Kolkata, 08 Feb 2020 15:00 IST
The director duo, Sudeshna Roy and Abhijit Guha, have presented a beautiful blend of the two narratives dealing with relationships, leading the climax to a satisfactory ending.
Sudeshna Roy and Abhijit Guha’s film Sraboner Dhara primarily attempts to tell a story of relationships, with addressing the most humane approach of treating Alzheimer's, a disease that most of the individuals develop at a later stage of their life.
The director duo have presented a beautiful blend of the two narratives, leading the climax to a satisfactory ending. Not only that, it completes the journey of all the characters, but it also provides a solution to treating the disease, which is practical and has a philosophical connotation as well.
There are two major characters in the film, who are not directly related to each other, but complement each other’s journey. Struggling in their individual crisis, they hardly realise when circumstances bring them to the opposite ends of the spectrum. While one gifts the other the value of unconditional love, that doesn’t mind sacrificing one’s own identity, the other teaches the importance of friendship and individual identity in sustaining a relationship.
Dr Nilabha Roy (Parambrata Chatterjee) is about to get a divorce from his wife (Basabdutta Chatterjee) and goes on a separation for two months, when he gets to treat Dr Amitava Sarkar (Soumitra Chatterjee), an older Alzheimer's patient. Sarkar's wife, who is much younger than him, introduces herself as Subha Sarkar (Gargee Roy Chowdhury). Nilabha makes it clear to Subha that Alzheimer's cannot be fully treated clinically; however, to help improve his condition, Subha must be by his side and help him sustain his memory.
Nilabha struggles to sustain a relationship with his wife, and he has also gradually lost touch with his family and friends, in his journey of being a successful and celebrated doctor. He fails to strike a balance with his parents and wife, who prefer the little joys of life, togetherness and simple living rather than leading a so-called ‘high quality’ life.
As Nilabha stays adamant on hislifestyle views, he comes across the most amazing manifestation of love, as Subha sticks by her husband, who at times forgets the first time they met. She fumbles, gets embarrassed and plunges into despair; she also anticipates the worst, that one day her husband might not recognise her, but she makes sure to present herself before him with all the motifs, that keeps his memory alive.
Nilabha wonders at the young woman's dedication; she has a lot to explore in life, but chooses to stay beside a man, who perhaps cannot give nothing in turn. The words of complaint and reprimand of his father and wife begin to echo within in him and hit him hard.
The film not only narrates the journey of transformation of Nilabha, but it also pushes Subha towards a more meaningful existence. There are beautiful moments of equation between Amitava and Subha, which are both heart-wrenching and delightful.

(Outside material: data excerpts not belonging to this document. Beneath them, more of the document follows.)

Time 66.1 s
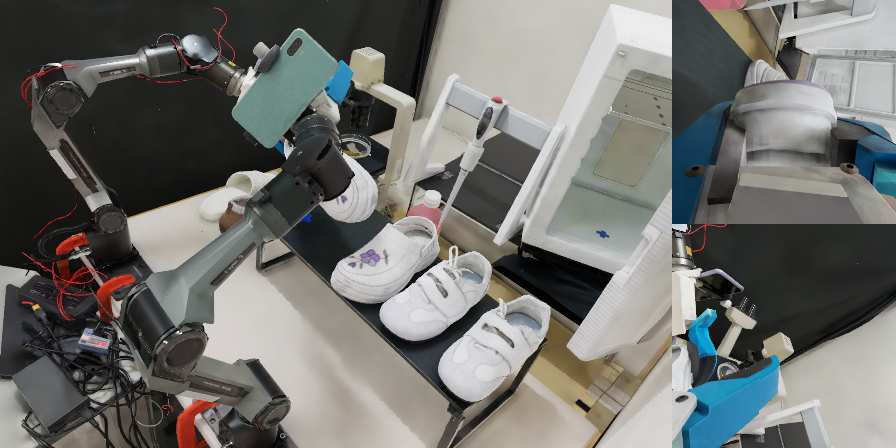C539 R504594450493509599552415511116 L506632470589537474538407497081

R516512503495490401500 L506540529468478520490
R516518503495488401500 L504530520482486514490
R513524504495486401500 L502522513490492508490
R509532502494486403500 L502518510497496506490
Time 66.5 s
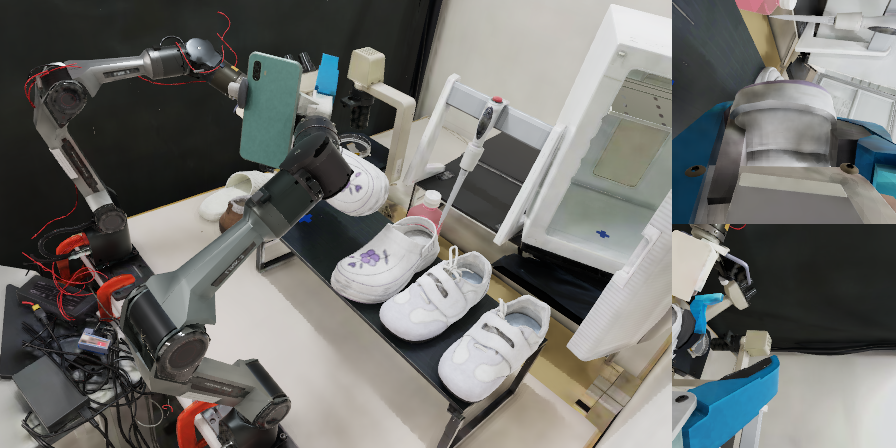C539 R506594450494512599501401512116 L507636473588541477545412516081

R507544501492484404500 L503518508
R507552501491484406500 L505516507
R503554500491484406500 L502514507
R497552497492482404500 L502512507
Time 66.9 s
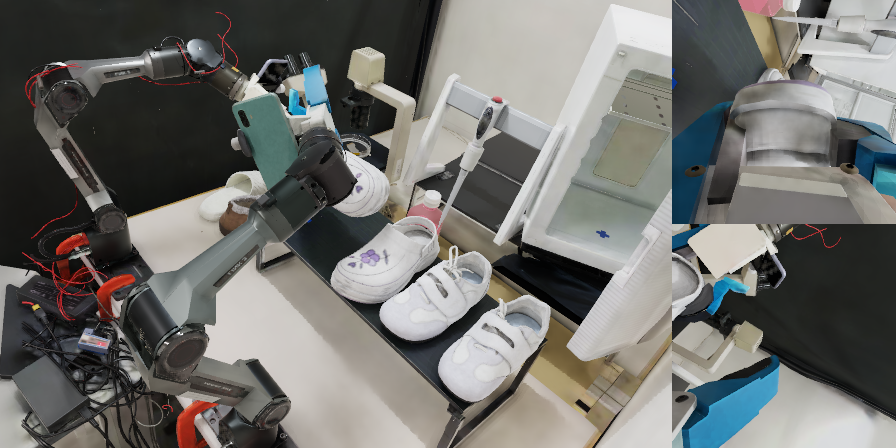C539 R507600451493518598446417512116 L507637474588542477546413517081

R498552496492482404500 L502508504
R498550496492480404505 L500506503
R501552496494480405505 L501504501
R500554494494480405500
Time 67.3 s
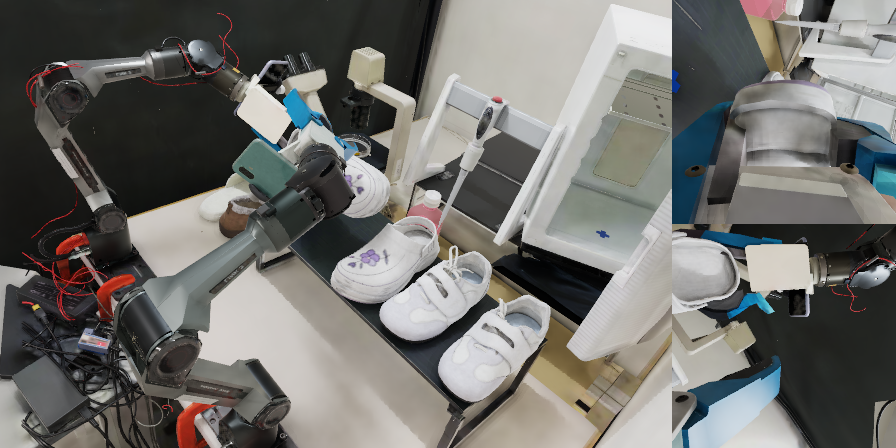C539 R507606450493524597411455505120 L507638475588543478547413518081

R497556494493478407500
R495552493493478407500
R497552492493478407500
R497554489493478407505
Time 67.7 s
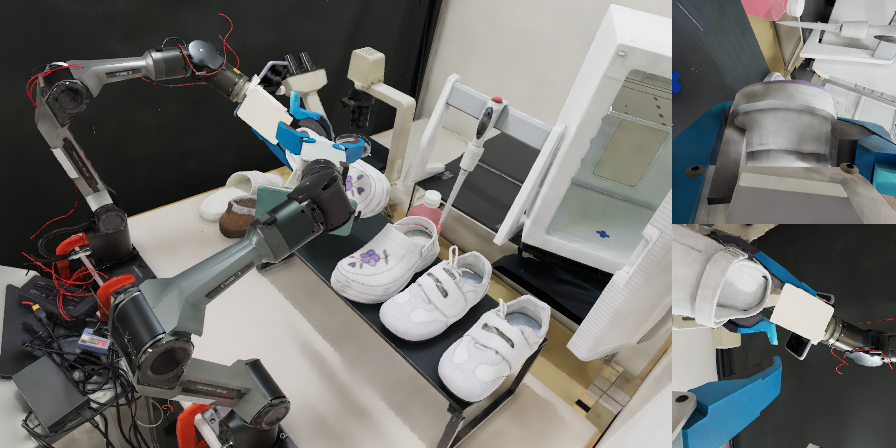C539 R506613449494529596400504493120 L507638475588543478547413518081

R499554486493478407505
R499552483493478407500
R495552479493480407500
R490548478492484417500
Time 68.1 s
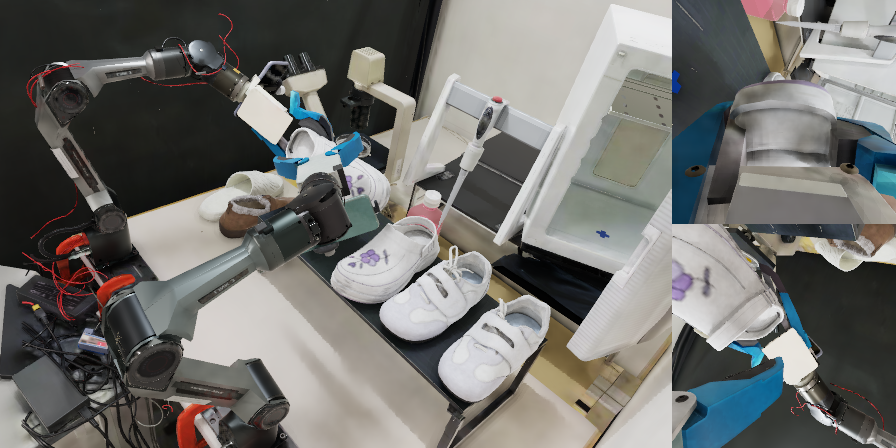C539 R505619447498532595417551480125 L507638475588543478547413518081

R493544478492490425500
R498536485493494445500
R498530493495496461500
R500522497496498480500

Scriptwriter Padmanabha Dasgupta has done a good job of weaving in the script with important details, that will remind the audience of the importance of staying empathetic and humble in life, without getting preachy at any point. Rather the script creates an engrossing experience that doesn’t bore the audience, despite having a serious narrative with no elements of momentary entertainment.
The twist in the second half is totally unexpected and adds to the narrative of unconditional love. It also lends a different dimension to Nilabha’s character, as he proves to surface beyond his apparently selfish position and extends his gesture of adding meaning to others' life, along with his own.
Gargee Roy Chowdhury’s performance shows her attachment to her character as she infuses in maximum sensitivity and vulnerability, that is strong outwardly and also fights a battle with herself and her love for her husband. Parambrata Chatterjee takes time to adapt the body language of the doctor, but successfully portrays all the conflicts and transformation with dealing the character with utmost seriousness and engagement.
Soumitra Chatterjee creates certain memorable moments on screen with by lending apt facial expression and body language to the dialogues. Basabdutta Chatterjee is decent in her brief performance, while Padmanabha Dasgupta gets into the skin the character of Nilabha’s childhood friend Subrata, and actress Damini Benny Basu makes her mark as well.
Prabhatendu Mondal’s cinematography could have been a little more immersive as some of his frames fall totally flat. However, editor Sujay Datta Ray has done a commendable job in retaining the pace and infusing the small details at the right moments of the narrative. Ashu-Abhishek’s background score syncs well with the narrative, providing body to the plot rather than overpowering it.
Sraboner Dhara is worth the watch as it is filled with moments that the audience can relate with. Also, without making it deliberate, the film breaks many taboos associated with Alzheimer's and of marital relationships with large age gaps. It emphasizes on the commitment of love and companionship, beyond any societal label, with honesty and sensitivity.